The bandwagon bias happens when you appeal to the popularity of something even though it might not be good or correct. Just because everyone believes something, that doesn’t make it true. For example, people used to believe that Earth is the center of the universe. Apparently, it’s not.  

17 Imposter Syndrome

High achieving people tend to believe that they are frauds because they cannot internalize what they have achieved. Thus, they fear being exposed as imposters. 

18 Dunning-Kruger Effect

The Dunning-Kruger Effect is the opposite of the imposter syndrome, whereby unskilled people believe they are very talented and good at what they’re doing, while the fact is they are actually average or worse.

19 Spacing Effect

Learning is more efficient when spread over time, as opposed to trying to learn everything in one session.

20 Butterfly Effect

The butterfly effect essentially tells us that initial small variables have big effects over time. The flip of a butterfly can cause a hurricane two years from now.

21 The Placebo Effect

In medicine, the placebo is a treatment that does nothing essentially, but it can make people feel better because they believe that that medicine will cure them. The fact is that it’s only psychological relief. It could be seen as a form of faith healing.

22 Loss Aversion

People prefer to avoid losses more than they want to have gained.

23 Meme

A meme is the smallest cultural unit or behavioral system that duplicates itself by passing from one individual’s mind to another’s through imitation. The root of the word is derived from ‘gene.’  

24 The Law of Entropy  

The Second Law of Thermodynamics states that all complex systems are headed to a state of disorder and decay. The opposite is negative entropy.
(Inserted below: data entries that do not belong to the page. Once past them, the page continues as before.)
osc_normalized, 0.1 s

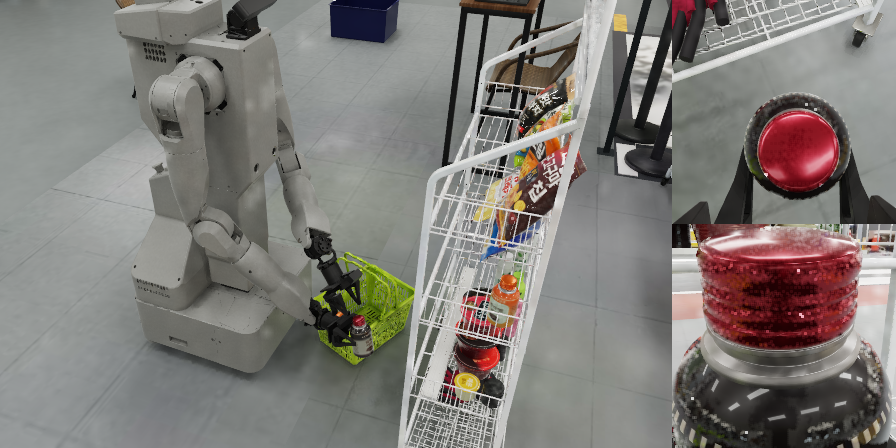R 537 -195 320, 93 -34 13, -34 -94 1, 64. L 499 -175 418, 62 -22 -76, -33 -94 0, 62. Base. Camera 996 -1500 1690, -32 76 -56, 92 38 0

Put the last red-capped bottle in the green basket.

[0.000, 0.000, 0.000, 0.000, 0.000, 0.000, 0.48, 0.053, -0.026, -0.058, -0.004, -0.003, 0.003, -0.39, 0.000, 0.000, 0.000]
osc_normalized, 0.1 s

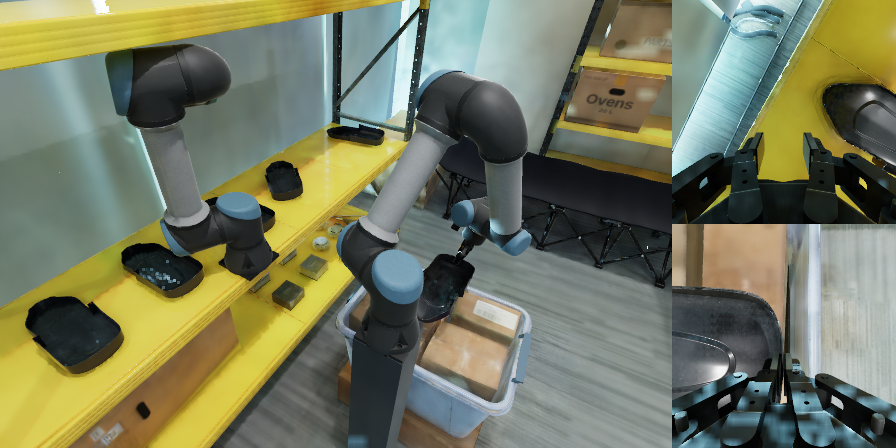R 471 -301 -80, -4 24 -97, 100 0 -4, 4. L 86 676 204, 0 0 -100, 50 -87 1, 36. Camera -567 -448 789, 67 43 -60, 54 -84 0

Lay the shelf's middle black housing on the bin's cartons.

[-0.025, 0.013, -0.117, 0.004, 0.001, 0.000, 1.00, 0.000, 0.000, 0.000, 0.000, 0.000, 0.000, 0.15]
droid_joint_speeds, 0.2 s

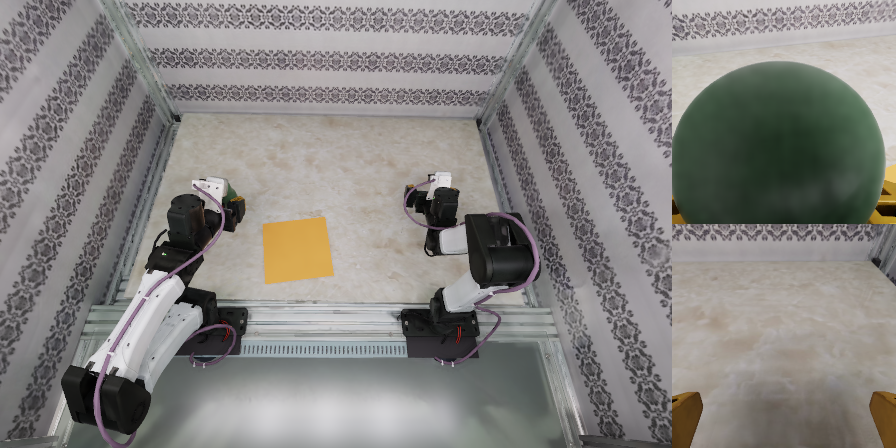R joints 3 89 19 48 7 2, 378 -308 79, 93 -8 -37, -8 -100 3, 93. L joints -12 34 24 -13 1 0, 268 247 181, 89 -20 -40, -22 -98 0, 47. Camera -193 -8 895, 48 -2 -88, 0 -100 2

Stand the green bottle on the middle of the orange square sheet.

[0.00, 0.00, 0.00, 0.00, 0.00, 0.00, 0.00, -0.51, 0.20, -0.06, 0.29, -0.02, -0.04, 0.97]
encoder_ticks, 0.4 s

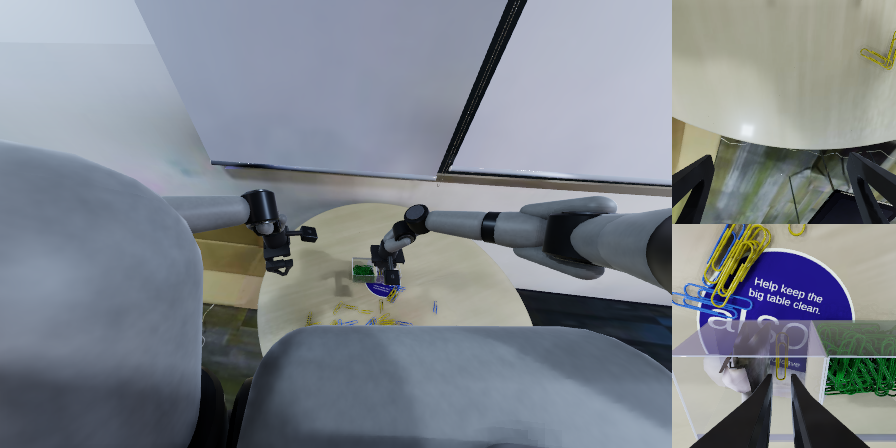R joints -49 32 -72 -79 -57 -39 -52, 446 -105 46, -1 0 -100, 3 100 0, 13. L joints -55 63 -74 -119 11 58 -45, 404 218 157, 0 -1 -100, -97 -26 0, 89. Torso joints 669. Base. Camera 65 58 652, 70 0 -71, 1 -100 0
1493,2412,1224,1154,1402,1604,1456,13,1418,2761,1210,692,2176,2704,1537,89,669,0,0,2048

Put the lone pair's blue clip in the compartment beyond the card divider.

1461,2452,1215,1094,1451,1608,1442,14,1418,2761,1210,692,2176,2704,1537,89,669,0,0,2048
The process of life can be described as negative entropy.

25 Murphy’s Law

 Sooner or later, everything that you suspect will go wrong will do so. It’s a scary law!

26 Maslow’s Hierarchy of Needs

Introduced by Abraham Maslow, the hierarchy of needs is a pyramid of needs that motivate people. These are the needs, ordered from base to top, (1) physiological, (2) safety, (3) love/belonging, (4) self-esteem, and (5) self-actualization.

Once a person satisfies a need, they will seek to climb the hierarchy to the next level. When you fail to satisfy the first four levels, you may suffer from a psychological crisis.